Global Argentine Basin - pCO2 Air-Sea data from the Apex Surface Mooring
- Instrument: GA01SUMO-SBD12-04-PCO2AA000
- Time range: 2015-11-01 to 2017-01-01
- Delivery method: recovered_host
- Data streams & parameters:
  - pco2a_a_dcl_instrument_water_recovered: measured_water_co2, partial_pressure_co2_ssw, pco2_co2flux
  - pco2a_a_dcl_instrument_air_recovered: measured_air_co2, partial_pressure_co2_atm

As you will see later, we will need to manually calculate CO2 flux. This means we need to download two data streams from the collocated Bulk Meteorology instrument.

Instrument: GA01SUMO-SBD12-06-METBKA000
Data streams & parameters:
- metbk_a_dcl_instrument_recovered: met_salsurf, sea_surface_temperature
- metbk_hourly: met_wind10m

The request_data function below sends data requests with inputs specified by the user to OOINet and returns the THREDDs urls where the downloaded data files can be found.

In [2]:

# enter your OOI API username and token, and directory where output .csv files are saved
API_USERNAME = ''
API_TOKEN = ''
save_dir = '/Users/lgarzio/Documents/OOI/Nuggets/'

In [3]:

def request_data(reference_designator, method, stream, start_date=None, end_date=None):
    site = reference_designator[:8]
    node = reference_designator[9:14]
    instrument = reference_designator[15:]
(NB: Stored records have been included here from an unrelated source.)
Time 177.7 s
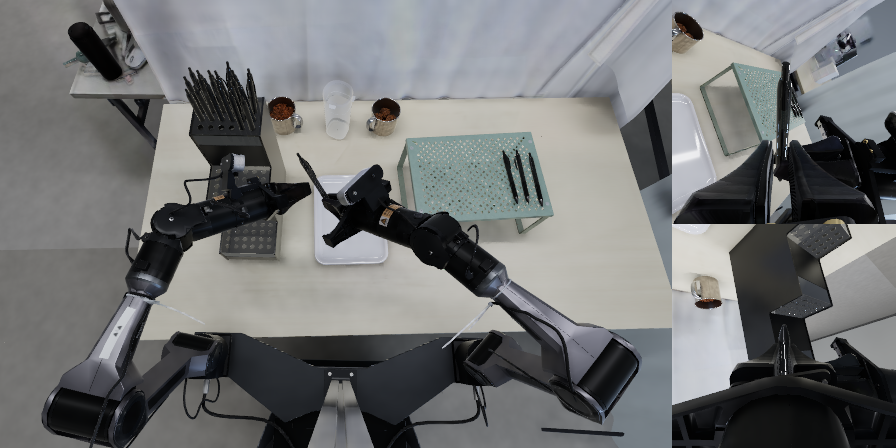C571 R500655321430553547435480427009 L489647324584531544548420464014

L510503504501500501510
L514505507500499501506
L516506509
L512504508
    # Create the request URL
    api_base_url = 'https://ooinet.oceanobservatories.org/api/m2m/12576/sensor/inv'
    data_request_url = '/'.join((api_base_url, site, node, instrument, method, stream))

    # All of the following are optional, but you should specify a date range
    params = {
        'format': 'application/netcdf',
        'include_provenance': 'true',
        'include_annotations': 'true'
    }
    if start_date:
        params['beginDT'] = start_date
    if end_date:
        params['endDT'] = end_date

    # Make the data request
    r = requests.get(data_request_url, params=params, auth=(API_USERNAME, API_TOKEN))
    data = r.json()

    # Return just the THREDDS URL
    return data['allURLs'][0]

Now, use that request_data function to download data for these instruments. You only need to do this once! These lines are commented out to prevent accidental re-submission of data requests.

In [4]:

# GAwater_url = request_data('GA01SUMO-SBD12-04-PCO2AA000', 'recovered_host', 'pco2a_a_dcl_instrument_water_recovered',
#                            '2015-11-01T00:00:00.000Z', '2017-01-01T00:00:00.000Z')
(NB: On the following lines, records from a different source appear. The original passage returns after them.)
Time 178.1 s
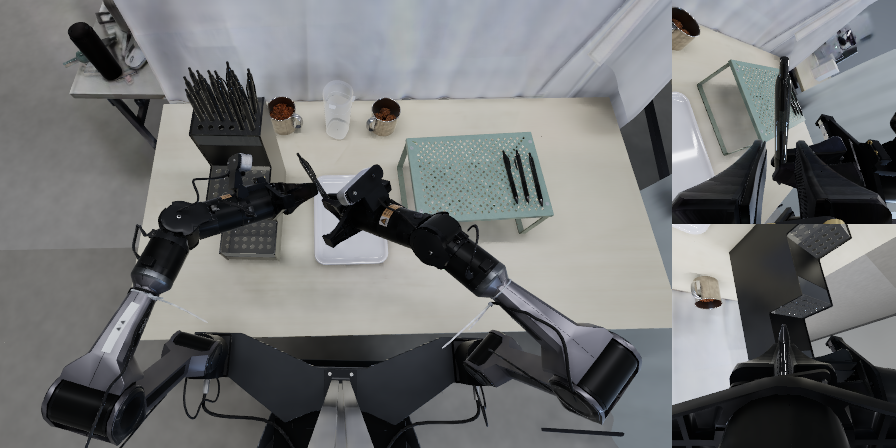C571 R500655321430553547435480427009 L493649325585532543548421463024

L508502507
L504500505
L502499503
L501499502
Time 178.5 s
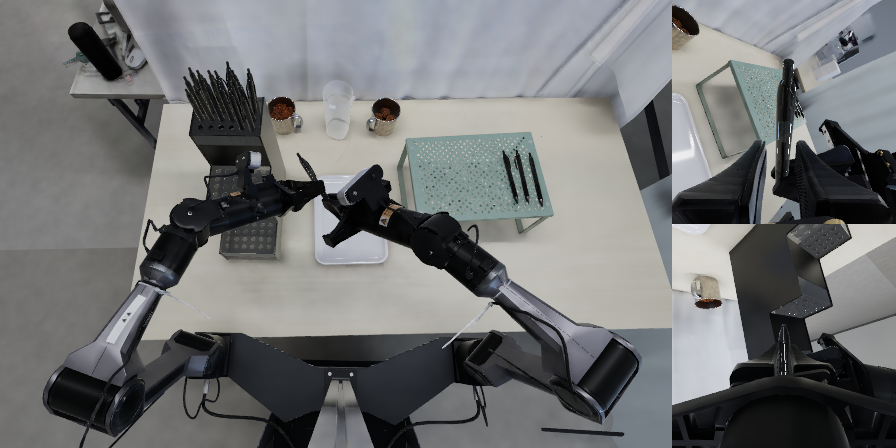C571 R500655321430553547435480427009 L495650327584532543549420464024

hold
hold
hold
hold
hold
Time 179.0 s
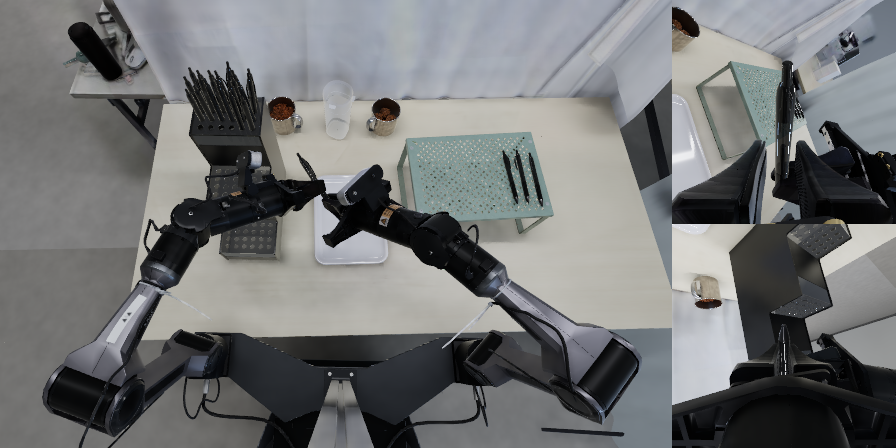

# GAair_url = request_data('GA01SUMO-SBD12-04-PCO2AA000', 'recovered_host', 'pco2a_a_dcl_instrument_air_recovered',
#                          '2015-11-01T00:00:00.000Z', '2017-01-01T00:00:00.000Z')

# GAmet_url = request_data('GA01SUMO-SBD12-06-METBKA000', 'recovered_host', 'metbk_a_dcl_instrument_recovered',
#                          '2015-11-01T00:00:00.000Z', '2017-01-01T00:00:00.000Z')

# GAmet_hrly_url = request_data('GA01SUMO-SBD12-06-METBKA000', 'recovered_host', 'metbk_hourly',
#                               '2015-11-01T00:00:00.000Z', '2017-01-01T00:00:00.000Z')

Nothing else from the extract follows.